U.S. patent application number 10/749639 was filed with the patent office on 2004-11-04 for body frame of vehicle, employing load imposing device.
This patent application is currently assigned to HONDA MOTOR CO., LTD.. Invention is credited to Mae, Hiroyuki.
Application Number | 20040217627 10/749639 |
Document ID | / |
Family ID | 32501184 |
Filed Date | 2004-11-04 |
United States Patent
Application |
20040217627 |
Kind Code |
A1 |
Mae, Hiroyuki |
November 4, 2004 |
Body frame of vehicle, employing load imposing device
Abstract
A body frame of a vehicle for securing, in control of buckling,
necessary strength without increasing the size of the frame member,
and for reducing impact deceleration produced at the start of
buckling. The body frame of has a frame member provided in one of a
front portion and a rear portion of the vehicle; and a load
imposing device, provided at an end of the frame member, for
imposing a load on the frame member toward at least two opposite
directions which are substantially perpendicular to a longitudinal
direction of the frame member, when impact on the frame member is
anticipated or imposed. The load imposing device may have a member
made of a shape memory alloy.
Inventors: |
Mae, Hiroyuki; (Shioya-gun,
JP) |
Correspondence
Address: |
MERCHANT & GOULD PC
P.O. BOX 2903
MINNEAPOLIS
MN
55402-0903
US
|
Assignee: |
HONDA MOTOR CO., LTD.
Tokyo
JP
|
Family ID: |
32501184 |
Appl.
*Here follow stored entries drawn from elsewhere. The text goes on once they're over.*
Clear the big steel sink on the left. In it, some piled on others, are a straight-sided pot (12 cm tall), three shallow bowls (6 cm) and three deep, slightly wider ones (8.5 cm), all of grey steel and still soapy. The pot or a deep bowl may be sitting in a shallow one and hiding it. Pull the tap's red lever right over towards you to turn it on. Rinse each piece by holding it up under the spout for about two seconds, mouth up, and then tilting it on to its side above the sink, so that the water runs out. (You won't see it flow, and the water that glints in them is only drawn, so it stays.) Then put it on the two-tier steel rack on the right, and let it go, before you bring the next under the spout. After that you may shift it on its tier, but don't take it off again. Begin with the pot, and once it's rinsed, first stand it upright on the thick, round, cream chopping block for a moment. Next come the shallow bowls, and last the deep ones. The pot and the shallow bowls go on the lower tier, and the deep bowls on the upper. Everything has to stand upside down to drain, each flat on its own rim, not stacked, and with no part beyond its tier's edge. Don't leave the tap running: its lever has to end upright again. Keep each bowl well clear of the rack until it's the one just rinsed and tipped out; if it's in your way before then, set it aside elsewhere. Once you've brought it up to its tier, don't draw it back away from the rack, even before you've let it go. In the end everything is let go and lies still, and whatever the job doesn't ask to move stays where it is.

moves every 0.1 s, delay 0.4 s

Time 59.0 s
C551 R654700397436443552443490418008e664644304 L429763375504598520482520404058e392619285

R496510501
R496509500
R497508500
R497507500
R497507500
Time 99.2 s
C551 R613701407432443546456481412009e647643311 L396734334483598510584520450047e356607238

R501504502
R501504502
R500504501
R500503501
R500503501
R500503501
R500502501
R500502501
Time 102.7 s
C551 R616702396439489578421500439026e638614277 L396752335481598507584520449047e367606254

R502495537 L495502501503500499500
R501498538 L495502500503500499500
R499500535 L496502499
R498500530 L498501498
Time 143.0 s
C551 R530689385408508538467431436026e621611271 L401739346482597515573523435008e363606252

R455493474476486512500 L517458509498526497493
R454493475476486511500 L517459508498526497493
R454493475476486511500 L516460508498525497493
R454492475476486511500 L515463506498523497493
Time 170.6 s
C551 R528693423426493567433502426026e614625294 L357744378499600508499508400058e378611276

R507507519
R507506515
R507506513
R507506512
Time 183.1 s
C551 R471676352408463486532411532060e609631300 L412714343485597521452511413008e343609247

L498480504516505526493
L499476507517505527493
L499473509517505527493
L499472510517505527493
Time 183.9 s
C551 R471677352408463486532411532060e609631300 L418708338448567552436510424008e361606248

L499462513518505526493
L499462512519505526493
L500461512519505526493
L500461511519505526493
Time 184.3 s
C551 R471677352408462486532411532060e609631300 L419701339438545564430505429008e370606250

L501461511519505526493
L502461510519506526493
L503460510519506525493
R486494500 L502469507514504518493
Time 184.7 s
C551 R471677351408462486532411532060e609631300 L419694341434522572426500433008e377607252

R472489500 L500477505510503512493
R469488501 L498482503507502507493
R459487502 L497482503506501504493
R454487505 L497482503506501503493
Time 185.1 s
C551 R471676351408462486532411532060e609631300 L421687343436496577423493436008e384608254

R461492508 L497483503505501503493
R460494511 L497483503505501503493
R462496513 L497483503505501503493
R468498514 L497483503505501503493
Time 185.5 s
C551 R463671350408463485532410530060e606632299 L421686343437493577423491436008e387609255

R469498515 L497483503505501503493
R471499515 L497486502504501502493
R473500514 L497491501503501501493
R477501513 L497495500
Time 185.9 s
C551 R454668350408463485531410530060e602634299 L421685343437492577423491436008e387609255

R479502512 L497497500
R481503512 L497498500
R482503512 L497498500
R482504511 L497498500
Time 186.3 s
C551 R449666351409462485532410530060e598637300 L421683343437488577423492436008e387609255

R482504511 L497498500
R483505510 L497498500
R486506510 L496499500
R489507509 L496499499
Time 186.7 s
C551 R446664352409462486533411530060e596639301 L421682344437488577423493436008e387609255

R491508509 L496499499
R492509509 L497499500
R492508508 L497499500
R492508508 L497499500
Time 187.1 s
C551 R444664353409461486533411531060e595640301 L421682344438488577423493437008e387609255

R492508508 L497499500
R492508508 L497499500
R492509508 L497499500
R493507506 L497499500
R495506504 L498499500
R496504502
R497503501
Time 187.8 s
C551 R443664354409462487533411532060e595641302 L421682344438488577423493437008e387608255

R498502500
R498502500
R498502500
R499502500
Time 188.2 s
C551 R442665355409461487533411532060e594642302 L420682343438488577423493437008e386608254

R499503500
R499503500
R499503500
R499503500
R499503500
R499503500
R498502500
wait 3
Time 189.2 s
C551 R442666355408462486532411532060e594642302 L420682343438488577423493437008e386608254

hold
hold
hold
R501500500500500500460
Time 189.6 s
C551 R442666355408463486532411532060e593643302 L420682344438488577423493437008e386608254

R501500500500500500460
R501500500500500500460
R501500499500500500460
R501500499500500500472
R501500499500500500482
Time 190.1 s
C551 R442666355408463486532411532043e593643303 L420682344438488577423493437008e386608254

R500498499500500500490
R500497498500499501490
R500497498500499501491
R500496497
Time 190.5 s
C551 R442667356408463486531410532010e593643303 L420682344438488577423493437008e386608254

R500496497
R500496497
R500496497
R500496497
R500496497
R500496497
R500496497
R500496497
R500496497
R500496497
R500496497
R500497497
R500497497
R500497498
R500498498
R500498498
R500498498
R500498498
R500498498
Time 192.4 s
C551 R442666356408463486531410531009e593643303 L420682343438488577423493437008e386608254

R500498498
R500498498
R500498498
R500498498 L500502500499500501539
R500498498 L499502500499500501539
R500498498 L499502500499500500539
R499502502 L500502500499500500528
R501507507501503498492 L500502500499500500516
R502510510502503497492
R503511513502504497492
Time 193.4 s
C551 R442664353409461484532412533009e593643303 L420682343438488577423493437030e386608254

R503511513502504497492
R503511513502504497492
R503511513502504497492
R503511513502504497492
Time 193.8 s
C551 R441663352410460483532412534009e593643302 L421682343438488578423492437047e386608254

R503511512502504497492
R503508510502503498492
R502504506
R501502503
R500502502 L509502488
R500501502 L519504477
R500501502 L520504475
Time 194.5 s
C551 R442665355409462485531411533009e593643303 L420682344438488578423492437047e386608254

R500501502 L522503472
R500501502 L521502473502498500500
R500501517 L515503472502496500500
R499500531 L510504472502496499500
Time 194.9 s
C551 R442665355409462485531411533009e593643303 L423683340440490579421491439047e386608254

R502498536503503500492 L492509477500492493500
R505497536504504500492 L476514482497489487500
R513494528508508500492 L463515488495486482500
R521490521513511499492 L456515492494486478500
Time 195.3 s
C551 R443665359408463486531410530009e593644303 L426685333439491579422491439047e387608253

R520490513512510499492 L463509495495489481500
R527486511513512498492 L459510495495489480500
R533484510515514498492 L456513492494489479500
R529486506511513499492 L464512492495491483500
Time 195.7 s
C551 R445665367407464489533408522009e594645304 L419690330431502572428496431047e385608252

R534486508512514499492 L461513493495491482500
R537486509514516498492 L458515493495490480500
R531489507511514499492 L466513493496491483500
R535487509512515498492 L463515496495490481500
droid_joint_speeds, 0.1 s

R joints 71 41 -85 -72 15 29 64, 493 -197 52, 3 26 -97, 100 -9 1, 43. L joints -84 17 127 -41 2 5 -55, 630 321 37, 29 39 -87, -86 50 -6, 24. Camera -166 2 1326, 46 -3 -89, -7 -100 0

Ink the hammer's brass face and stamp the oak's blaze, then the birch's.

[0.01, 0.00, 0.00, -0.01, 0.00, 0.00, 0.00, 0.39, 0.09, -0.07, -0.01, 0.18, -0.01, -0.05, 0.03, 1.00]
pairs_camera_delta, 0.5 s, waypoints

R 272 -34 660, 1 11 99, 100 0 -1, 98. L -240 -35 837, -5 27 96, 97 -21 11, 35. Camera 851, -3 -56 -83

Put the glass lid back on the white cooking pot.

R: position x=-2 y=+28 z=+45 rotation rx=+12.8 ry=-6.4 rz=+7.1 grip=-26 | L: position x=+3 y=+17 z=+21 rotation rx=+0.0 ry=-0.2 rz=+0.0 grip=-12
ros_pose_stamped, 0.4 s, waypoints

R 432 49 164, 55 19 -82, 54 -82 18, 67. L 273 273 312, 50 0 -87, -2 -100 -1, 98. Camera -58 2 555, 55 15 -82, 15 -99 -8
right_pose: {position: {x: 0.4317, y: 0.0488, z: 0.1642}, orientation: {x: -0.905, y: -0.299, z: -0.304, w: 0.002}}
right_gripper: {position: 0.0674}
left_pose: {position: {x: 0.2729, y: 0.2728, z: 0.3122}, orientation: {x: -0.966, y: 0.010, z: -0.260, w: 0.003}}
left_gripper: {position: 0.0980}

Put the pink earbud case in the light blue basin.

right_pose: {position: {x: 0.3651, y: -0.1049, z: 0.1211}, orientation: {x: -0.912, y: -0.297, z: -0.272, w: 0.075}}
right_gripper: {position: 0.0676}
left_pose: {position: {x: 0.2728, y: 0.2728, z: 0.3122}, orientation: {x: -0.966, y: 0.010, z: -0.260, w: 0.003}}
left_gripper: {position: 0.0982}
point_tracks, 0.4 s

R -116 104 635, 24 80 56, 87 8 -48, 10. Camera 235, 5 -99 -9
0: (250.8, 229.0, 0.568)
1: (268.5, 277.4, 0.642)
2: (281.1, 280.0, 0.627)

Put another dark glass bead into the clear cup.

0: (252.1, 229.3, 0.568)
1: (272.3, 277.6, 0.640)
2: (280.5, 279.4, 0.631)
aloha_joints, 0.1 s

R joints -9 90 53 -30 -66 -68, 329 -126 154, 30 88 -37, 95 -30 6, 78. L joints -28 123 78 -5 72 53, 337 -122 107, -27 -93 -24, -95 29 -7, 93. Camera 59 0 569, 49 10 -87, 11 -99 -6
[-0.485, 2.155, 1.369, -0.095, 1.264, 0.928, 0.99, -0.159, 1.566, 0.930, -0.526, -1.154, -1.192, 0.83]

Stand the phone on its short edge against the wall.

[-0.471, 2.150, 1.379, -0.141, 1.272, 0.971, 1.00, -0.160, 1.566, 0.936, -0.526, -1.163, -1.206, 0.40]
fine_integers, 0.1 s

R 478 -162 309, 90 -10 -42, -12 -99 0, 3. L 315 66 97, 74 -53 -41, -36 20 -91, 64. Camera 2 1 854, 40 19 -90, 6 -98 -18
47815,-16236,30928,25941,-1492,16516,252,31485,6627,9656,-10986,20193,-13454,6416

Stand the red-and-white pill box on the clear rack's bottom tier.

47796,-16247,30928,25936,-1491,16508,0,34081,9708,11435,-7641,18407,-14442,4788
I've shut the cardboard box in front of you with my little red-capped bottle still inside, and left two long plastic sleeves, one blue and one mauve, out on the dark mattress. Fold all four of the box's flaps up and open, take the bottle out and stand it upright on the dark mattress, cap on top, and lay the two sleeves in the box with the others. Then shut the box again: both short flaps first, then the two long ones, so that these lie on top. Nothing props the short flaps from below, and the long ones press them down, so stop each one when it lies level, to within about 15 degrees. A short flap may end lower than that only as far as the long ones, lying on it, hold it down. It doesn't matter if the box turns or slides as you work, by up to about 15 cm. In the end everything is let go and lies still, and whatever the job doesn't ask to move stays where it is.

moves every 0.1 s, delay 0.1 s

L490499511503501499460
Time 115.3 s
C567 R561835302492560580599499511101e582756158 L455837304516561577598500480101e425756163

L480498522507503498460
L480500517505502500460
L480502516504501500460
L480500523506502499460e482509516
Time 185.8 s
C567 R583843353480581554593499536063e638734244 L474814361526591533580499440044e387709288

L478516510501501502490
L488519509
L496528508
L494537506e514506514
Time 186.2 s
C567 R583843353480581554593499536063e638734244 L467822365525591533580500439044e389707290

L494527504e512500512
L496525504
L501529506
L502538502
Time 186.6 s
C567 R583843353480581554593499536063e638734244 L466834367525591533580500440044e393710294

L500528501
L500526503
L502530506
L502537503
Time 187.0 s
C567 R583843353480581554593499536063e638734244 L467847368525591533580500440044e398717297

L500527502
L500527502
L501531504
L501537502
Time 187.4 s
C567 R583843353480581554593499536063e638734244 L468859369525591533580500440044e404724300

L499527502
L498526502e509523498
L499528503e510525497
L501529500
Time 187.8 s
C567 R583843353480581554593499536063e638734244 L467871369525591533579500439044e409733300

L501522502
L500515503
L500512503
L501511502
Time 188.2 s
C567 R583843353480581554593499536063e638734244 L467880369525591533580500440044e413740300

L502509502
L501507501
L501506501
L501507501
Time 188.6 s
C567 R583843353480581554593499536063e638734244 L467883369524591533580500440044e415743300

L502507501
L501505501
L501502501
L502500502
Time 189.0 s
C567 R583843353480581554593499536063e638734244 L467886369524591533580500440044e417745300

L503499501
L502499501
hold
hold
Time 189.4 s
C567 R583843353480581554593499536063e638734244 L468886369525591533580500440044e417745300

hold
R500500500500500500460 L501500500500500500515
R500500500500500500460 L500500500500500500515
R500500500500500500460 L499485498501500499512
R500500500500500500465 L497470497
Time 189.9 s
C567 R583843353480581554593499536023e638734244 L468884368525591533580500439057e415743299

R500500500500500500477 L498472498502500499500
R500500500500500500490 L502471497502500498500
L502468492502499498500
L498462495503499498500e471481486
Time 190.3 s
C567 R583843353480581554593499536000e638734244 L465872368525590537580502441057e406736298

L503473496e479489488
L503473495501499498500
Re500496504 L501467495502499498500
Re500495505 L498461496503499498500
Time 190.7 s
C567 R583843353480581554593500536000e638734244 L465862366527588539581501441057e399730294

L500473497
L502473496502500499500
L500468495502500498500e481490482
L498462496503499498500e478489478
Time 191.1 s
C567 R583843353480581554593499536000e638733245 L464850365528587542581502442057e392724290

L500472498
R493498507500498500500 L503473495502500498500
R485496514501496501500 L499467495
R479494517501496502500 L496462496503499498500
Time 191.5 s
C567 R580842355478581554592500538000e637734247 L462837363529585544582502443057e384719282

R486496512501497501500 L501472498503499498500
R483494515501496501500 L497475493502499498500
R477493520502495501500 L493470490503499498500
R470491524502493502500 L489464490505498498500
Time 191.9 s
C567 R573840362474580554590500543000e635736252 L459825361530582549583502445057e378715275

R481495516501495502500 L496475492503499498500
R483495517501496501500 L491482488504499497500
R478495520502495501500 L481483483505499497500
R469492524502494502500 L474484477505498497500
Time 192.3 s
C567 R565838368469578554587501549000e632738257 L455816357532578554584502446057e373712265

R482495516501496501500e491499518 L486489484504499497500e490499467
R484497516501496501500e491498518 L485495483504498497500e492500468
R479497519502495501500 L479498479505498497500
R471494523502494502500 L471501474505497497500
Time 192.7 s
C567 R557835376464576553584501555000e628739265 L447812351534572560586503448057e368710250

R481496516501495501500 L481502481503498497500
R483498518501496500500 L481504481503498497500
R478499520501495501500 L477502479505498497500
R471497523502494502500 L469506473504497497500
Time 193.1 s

No.: |
10/749639 |
Filed: |
December 31, 2003 |
Current U.S.
Class: |
296/187.03 |
Current CPC
Class: |
B62D 21/15 20130101 |
Class at
Publication: |
296/187.03 |
International
Class: |
B62D 025/08 |
Foreign Application Data
Date |
Code |
Application Number |
Jan 7, 2003 |
JP |
2003-001136 |
Claims
What is claimed is:
1. A body frame of a vehicle, comprising: a frame member provided
in one of a front portion and a rear portion of the vehicle; and a
load imposing device, provided at an end of the frame member, for
imposing a load on the frame member toward at least two opposite
directions which are substantially perpendicular to a longitudinal
direction of the frame member, when impact on the frame member is
anticipated or imposed.
2. A body frame as claimed in claim 1, wherein the load imposing
device has a member made of a shape memory alloy.
3. A body frame as claimed in claim 1, wherein the load imposing
device has a spring.
4. A body frame as claimed in claim 3, wherein the spring is one of
a coil spring and a plate spring.
5. A body frame as claimed in claim 1, wherein the load imposing
device has a band-shaped member made of a shape memory alloy, which
is wound along one of an outer-peripheral wall and an
inner-peripheral wall of the frame member.
Description
BACKGROUND OF THE INVENTION
[0001] 1. Field of the Invention
[0002] The present invention relates to a body frame for vehicles.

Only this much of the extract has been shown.